Did You Know Australia’s First Female Doctor Was Hobartian?
by Bonnie Mary Liston
Tasmania, despite its small size and population in comparison to the mainland, has produced more than its proportionally predicted percentage of significant figures and heroes of Australian history.
The first woman to be registered with the Medical Board of Victoria and therefore practice medicine as the first fully licensed and fees paid up female doctor in Australia was born right here in Hobart Town.
Emma Constance Stone, known to most as Constance, was born on the 4th of December 1856 to her parents William and Betsy Stone. She was the eldest of six children and had four brothers and a single younger sister, Grace Clara Stone, who went by Clara – it seems possible the family had a fundamental misunderstanding of how middle names worked or perhaps kept filling out birth certificates backwards.
Their mother was a former governess so both Constance and Clara received a thorough education despite staying at home. When Constance was sixteen the family relocated to Melbourne and it was there she met a young Welsh clergyman by the name of David Egryn Jones. Jones confessed to Constance that he had been thinking about retraining as a medical doctor – the adverse conditions and poverty in his parish had him more concerned for the care of his clergy’s bodies than their souls. Constance told him she’d like to become a doctor too.
It’s difficult to express what an audacious ambition this was for a woman of her time. It was only within her lifetime – the year 1879 to be exact – that the University of Melbourne had begun to admit female students at all and the school of medicine was still strictly out of bounds for women. In order to achieve her dream Constance had to leave Australia and her family behind and travel to America, to the Women’s Medical College of Pennsylvania and then to Canada, to University of Trinity College, Toronto. In 1888 she graduated MD CM with first class honours.
For reasons best known to himself, David Egryn Jones also went to America and Canada to receive his medical training despite the fact that he could have very easily been accepted at UniMelb. The two eventually married in 1893, having known each other for over 10 years and across three continents – a very interesting love story and another example of Constance’s idiosyncratic attitudes for a woman of her time.
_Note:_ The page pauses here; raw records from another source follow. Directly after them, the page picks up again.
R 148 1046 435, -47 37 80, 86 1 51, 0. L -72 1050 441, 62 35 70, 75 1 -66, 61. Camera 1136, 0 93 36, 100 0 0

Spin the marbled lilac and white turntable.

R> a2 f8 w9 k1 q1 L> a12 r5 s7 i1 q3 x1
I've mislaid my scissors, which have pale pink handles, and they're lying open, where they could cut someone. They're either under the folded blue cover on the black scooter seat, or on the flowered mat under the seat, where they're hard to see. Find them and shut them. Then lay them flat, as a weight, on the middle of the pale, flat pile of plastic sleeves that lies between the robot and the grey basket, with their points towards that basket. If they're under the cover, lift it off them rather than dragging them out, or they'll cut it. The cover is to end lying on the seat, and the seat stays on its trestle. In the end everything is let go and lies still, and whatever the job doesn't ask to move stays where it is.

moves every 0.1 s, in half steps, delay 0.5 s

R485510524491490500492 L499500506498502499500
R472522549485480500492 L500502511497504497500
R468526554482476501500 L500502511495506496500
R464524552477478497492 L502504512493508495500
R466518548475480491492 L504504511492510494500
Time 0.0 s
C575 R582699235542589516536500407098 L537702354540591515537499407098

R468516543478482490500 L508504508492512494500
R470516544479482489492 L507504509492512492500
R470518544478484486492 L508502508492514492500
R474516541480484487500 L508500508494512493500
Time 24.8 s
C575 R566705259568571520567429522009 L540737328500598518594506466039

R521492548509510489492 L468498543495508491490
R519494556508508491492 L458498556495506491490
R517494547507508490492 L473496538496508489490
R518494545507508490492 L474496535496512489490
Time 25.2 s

After a brief stint working at the New Hospital for Women in London, Constance returned to Australia in 1890 and became the first woman to be registered with the Medical Board of Victoria. However she wasn’t alone for long. In her absence, her sister Clara, inspired by Constance’s example, had successfully petitioned her way into the University of Melbourne’s medical school and in 1891 became one of the first women to graduate from the university in medicine. The two sisters opened a private practice together. Constance proved herself to be a socially minded and progressive figure in Melbourne medical society. In addition to her practice, she operated free clinics in conjunction with missions in low income areas of Melbourne. She campaigned for improved education for girls and women’s suffrage – because at this point women still couldn’t vote. She also founded the Victorian Medical Women’s Society, which convened its earliest meetings in her house. It was there that Constance, Clara and eleven other women doctors developed a new dream: a hospital for women, run by women.
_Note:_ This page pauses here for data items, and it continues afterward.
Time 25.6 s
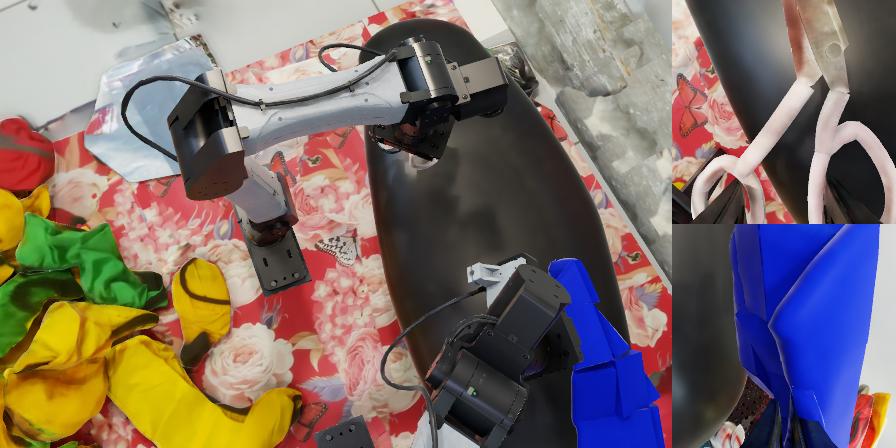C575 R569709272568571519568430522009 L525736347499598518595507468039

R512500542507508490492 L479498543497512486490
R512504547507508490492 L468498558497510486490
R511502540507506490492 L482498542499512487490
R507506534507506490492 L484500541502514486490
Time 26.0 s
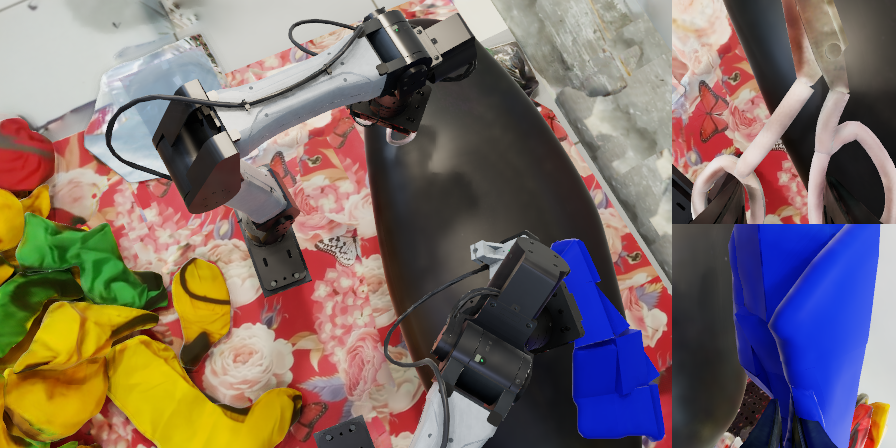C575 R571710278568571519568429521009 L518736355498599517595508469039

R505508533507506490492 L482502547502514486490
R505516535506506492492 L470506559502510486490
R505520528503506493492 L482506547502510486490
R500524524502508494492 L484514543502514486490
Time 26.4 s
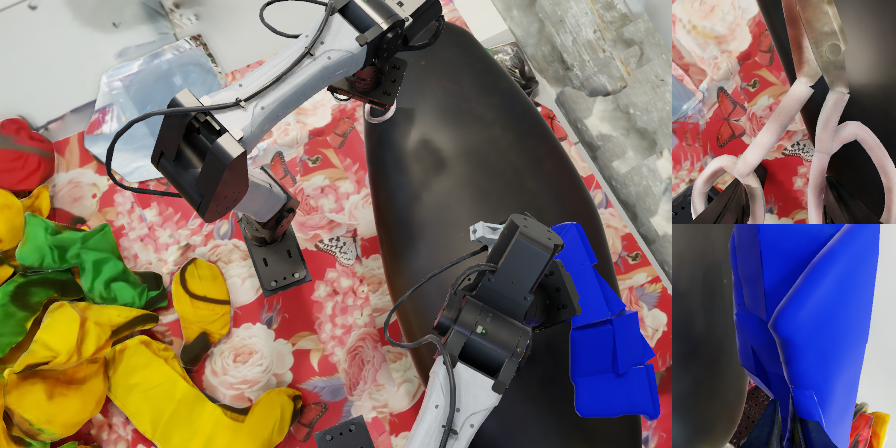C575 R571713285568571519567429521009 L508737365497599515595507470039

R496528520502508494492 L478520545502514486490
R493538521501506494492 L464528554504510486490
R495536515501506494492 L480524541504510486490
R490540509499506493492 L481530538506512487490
Unsupported by the establishment, the women had to scrape, scheme and make do – originally called the Victoria Hospital, one particularly ingenious marketing scheme tied them to Queen Victoria’s Jubilee and solicited a shilling’s donation in the name of the Queen from ‘every woman in Victoria.’ This raised over £3,000 and in 1899 the Queen Victoria Hospital proudly opened in its own building – boasting eight in-patient beds, an operating theatre and Melbourne’s first ante-natal clinic.
Just in time for Constance to give birth to her first and only child, Constance Bronwen, who kept family tradition alive – going exclusively by Bronwen and growing up to be a doctor herself.
Over time the Queen Victoria Hospital was relocated, amalgamated and swallowed up by the growing medical infrastructure of the rapidly developing Melbourne. The land where it stood is now the Queen Victoria Village or simply QV, a busy shopping precinct in the heart of Melbourne’s CBD. Nestled within there, between the Queen Victoria Women’s Centre and the Dan Murphy’s sits Constance Stone Lane, a small tribute to the groundbreaking woman and her work. Constance Stone tragically contracted tuberculosis and died at the age of only 45. She did so much in those 45 years it is haunting to think how much more she may have achieved had her life not been cut short. Her legacy remains strong – in the boundaries she broke, the lives she saved, the women she inspired to enter medicine and institutions she established to ensure those women would have her support long after her life was through.